If the implied trust is not permitted to exist in favor of the party who may have paid the consideration, where there is no agreement to pay over the profits, then it would seem conformable to the principles of equity jurisdiction, that the alienee should have been required to convey the land to the true owner. The terms of the statute, however, are imperative that the title "shall vest in the person named as alienee," and provision is only made that the statute shall not extend to cases where the conveyance is

made without the knowledge of the person paying the consideration. Although the statute provides for the creditors of the person who pays the consideration, some difficulty may arise in the application to this case of the rules of law in regard to conveyances, fraudulent in relation to creditors, under the statute of Elizabeth. There is no analogy between the case in question and voluntary conveyances. Such conveyances do not pass the estate to the alienee discharged of a trust, unless they are founded upon a good consideration; they operate merely by estoppel against the grantor. Voluntary conveyances under the statute of Elizabeth are deemed to have been fraudulent as against subsequent creditors; but this intendment of fraud is founded upon the idea of a continuing trust. The New York statute, however, only provides for creditors existing at the time of the conveyance, and, subject to the lien of such creditors, professes to divest the person paying the consideration of all right or interest in the property, and to vest the land in the alienee. No trust is recognised in favor of the person whose funds are employed in the purchase. The aim of the statute is to destroy that trust, which on principles of common honesty would in such a case be implied. If a knowledge of the fact, that the alienee had paid for the land with the money of another person, was brought home to a subsequent creditor, or to a subsequent purchaser, of the alienee, his conscience would not be affected, because it may well be contended, that the statute which provides for creditors of the person paying the consideration, by vesting the title in the alienee divested of all other trusts or liens, does subject the land to the free disposal of the alienee and to all the liens of his subsequent creditors. Knowledge on the part of a subsequent creditor or purchaser, that the alienee had purchased the land with the money of another person, without the knowledge or consent of the latter, would, according to the provisions of the statute, affect the

conscience of such purchaser or creditor, and render the land liable to a trust. It is probable, that the conveyance would be considered as void in regard to subsequent creditors, only in cases of actual fraud, brought home to the debtor, and not merely presumable from the transaction itself. The whole subject, however, is involved in difficulties, which are precisely of a character to be avoided in a code of laws. An arbitrary analogy is attempted to be created, where none exists, between the purchase of land in the name of another and voluntary conveyances in fraud of subsequent creditors and purchasers; and yet the very object of the statute, which is the destruction of implied trusts, will embarrass courts in the application of the rules adopted in relation to fraudulent conveyances under the statutes of 13 and 27 Eliz., and which, though well settled, are founded upon the existence of a trust. Trusts at common law, by their flexible nature, constituted the great means by which a proper destination was given to the beneficial enjoyment of estates; but the statute professes to abolish trusts with certain exceptions, and if it is observed to the letter, the law will be instrumental in defeating its own purposes.

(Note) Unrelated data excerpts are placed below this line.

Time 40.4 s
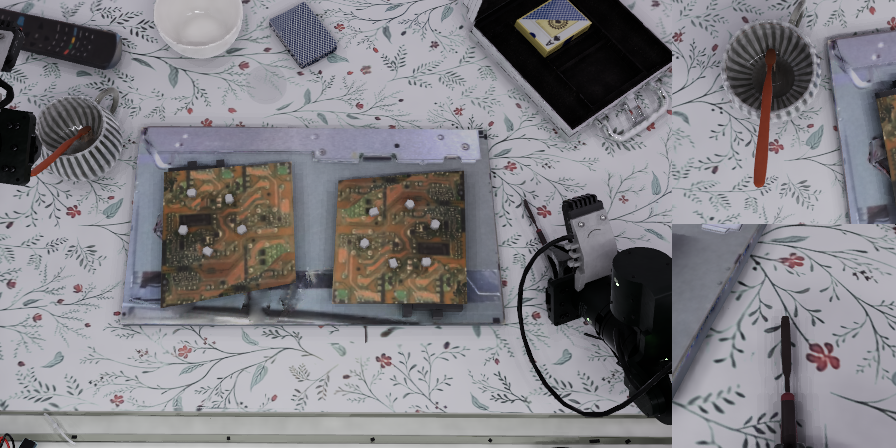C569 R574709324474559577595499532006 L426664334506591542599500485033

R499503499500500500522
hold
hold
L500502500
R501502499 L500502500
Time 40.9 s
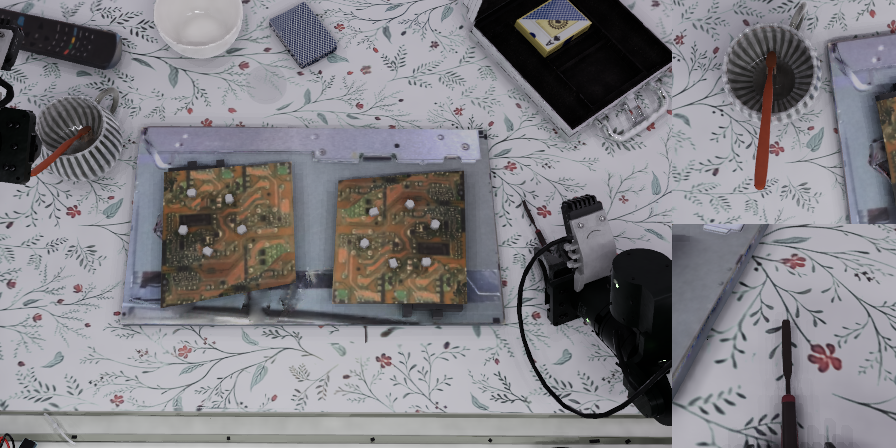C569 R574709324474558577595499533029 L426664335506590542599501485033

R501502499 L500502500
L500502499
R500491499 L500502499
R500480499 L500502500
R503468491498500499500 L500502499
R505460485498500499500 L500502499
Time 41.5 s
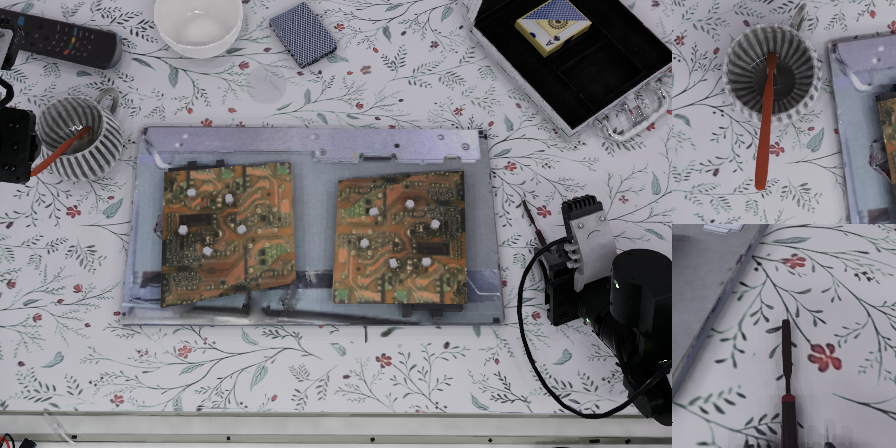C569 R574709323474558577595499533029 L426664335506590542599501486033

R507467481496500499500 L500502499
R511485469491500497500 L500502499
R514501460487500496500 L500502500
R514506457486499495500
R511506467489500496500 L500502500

But there is no analogy whatever between the purchase of land in the name of another, and a conveyance of land to defraud creditors. Such a purchase is rather to be regarded as an attempted disposition of funds by way of purchase money, out of the reach of creditors. While for reasons already suggested, it will be impossible to apply to this case the doctrines relating to voluntary conveyances, it will be necessary for courts to supply new principles in the various combinations of events which the statute has not provided for.

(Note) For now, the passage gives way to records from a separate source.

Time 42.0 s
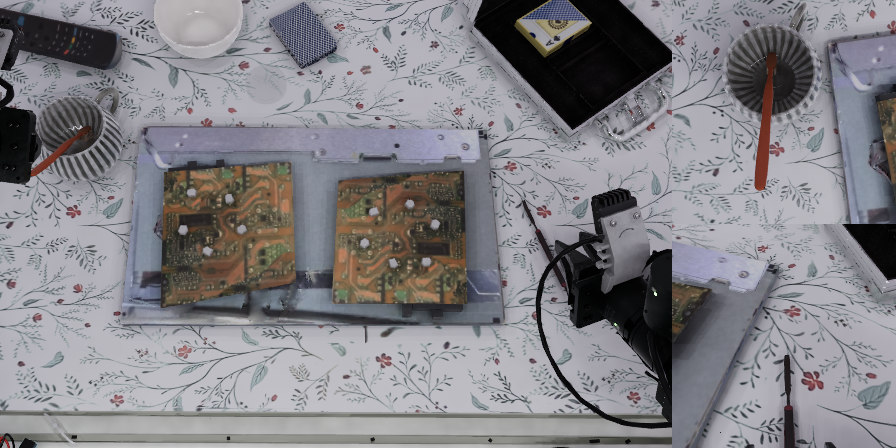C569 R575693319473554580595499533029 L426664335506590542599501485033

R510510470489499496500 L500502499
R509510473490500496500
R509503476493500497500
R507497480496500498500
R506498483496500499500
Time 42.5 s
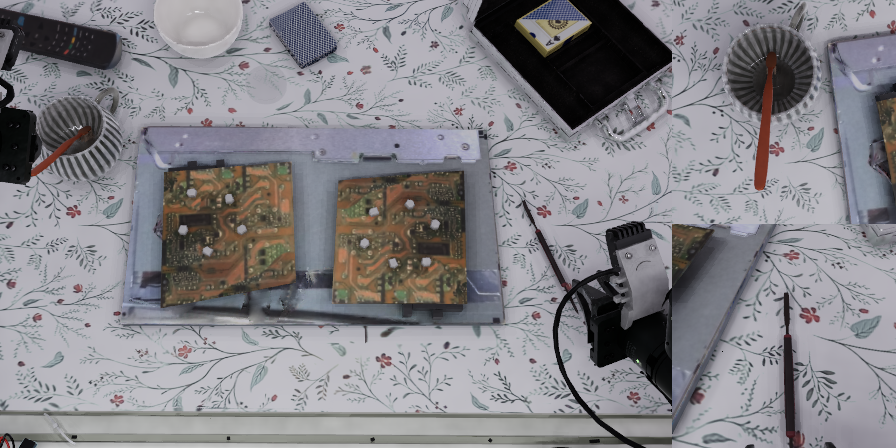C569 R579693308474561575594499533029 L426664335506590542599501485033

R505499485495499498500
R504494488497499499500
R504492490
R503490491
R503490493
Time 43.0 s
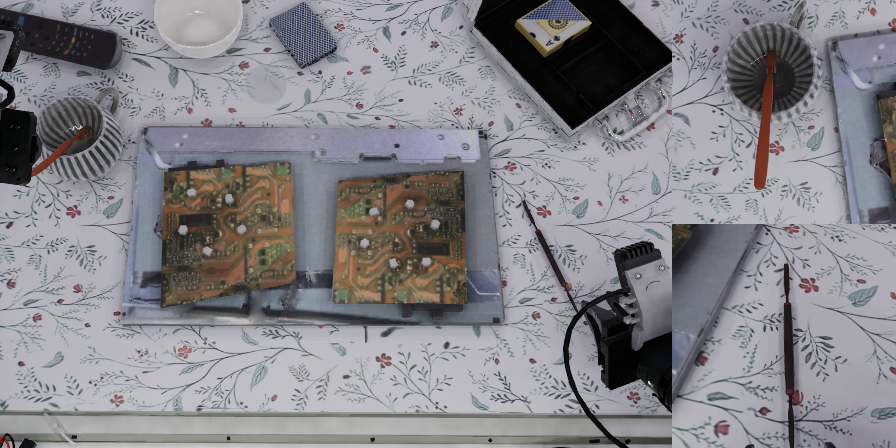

The revisers were aware that the object of the statute might be evaded by equities arising under the doctrine of implied or resulting trusts. They provided therefore that

any direct attempt to create a trust by a conveyance of land to one person, when the purchase money was paid by another, should fail of effect by vesting the title (subject to certain exceptions) in the nominal alienee, but all other resulting trusts remain as before the statute. And all the uncertainty and doubt which were supposed to constitute a sufficient reason for abolishing uses and trusts will still exist. The same "mysterious" language will still be used in reference to them. The profession must still be conversant with the abstruse learning relating to this branch of the law. When the character of a trust estate has once attached, it will still continue in all descents, devises and assignments. So that even if the statute is not evaded, trust estates must yet exist, to a great extent, with all the law and the learning applicable to them, obscured by new difficulties, and the greater uncertainty created by the

statute.

A very important change has been made by the New York statute in regard to the duties and liability of trustees in cases of trusts, created by devise, as authorized by the statute. With a view to prevent possible evasion of the general design of the statute, to abolish trusts, it was provided that express trusts might be created, to receive the rents and profits of land and apply them to the use of any person; but the trustees were not authorized to receive the rents and profits, and pay them over to the persons beneficially entitled. Here the object of the revisers, as it appears by the opinion of chief justice Savage, in the case of Coster v. Lorrillard, (14 Wend. Rep. 265), was merely to prevent the growth of trusts in evasion of the policy of the statute, but they have very deeply and we think injuriously affected an important head of equity. For manifest reasons of policy, guardians are made responsible for the application of the funds of minors, of whose persons as well as property they have the custody, but why should trustees be made

responsible in all other cases, where they have not the guardianship of the person nor the authority to regulate expenditures. The duty thus impliedly imposed on trustees is impracticable, and yet if it is not exercised, the trustee is liable for any application of the profits which the chancellor may disapprove. It is necessary, therefore, for the trustee, for his own security, to keep a strict account of all expenditures, and to show that they were always necessary. It will never be sufficient to show that the money has been paid over to the cestui que trust. No presumption will exist in favor of the trustee that a proper application has been made; he is liable to be called upon to account in the court of chancery, and at all times, and generally without the benefit of the statute of limitations, he must be ready to account, and in his account will derive no further advantage from the receipts of the cestui que trust, than as they are supported by evidence that the profits have been duly applied. Here again the analogy of the system is broken, and the great object to be attained in a code of laws is frustrated, for the courts must provide for cases which arise, without the aid of precedents in equity, and supply rules which the legislature have omitted, whilst inextricable confusion must result from conflicting principles. It is a rule of law, when a husband does not provide for the maintenance of his wife, that a stranger may furnish her with money for her support, and recover the amount in an action against the husband. It is not necessary to see to the application of the money, but the husband is liable for the money; although it may have been lost or misapplied by the wife,' because the civil incapacity of the wife does not result from any supposed want of discretion. Now, why should a trustee for the wife, in the case supposed, where she has been deserted by her husband, be permitted to sup

1 See Reeve's Domestic Relations, 84.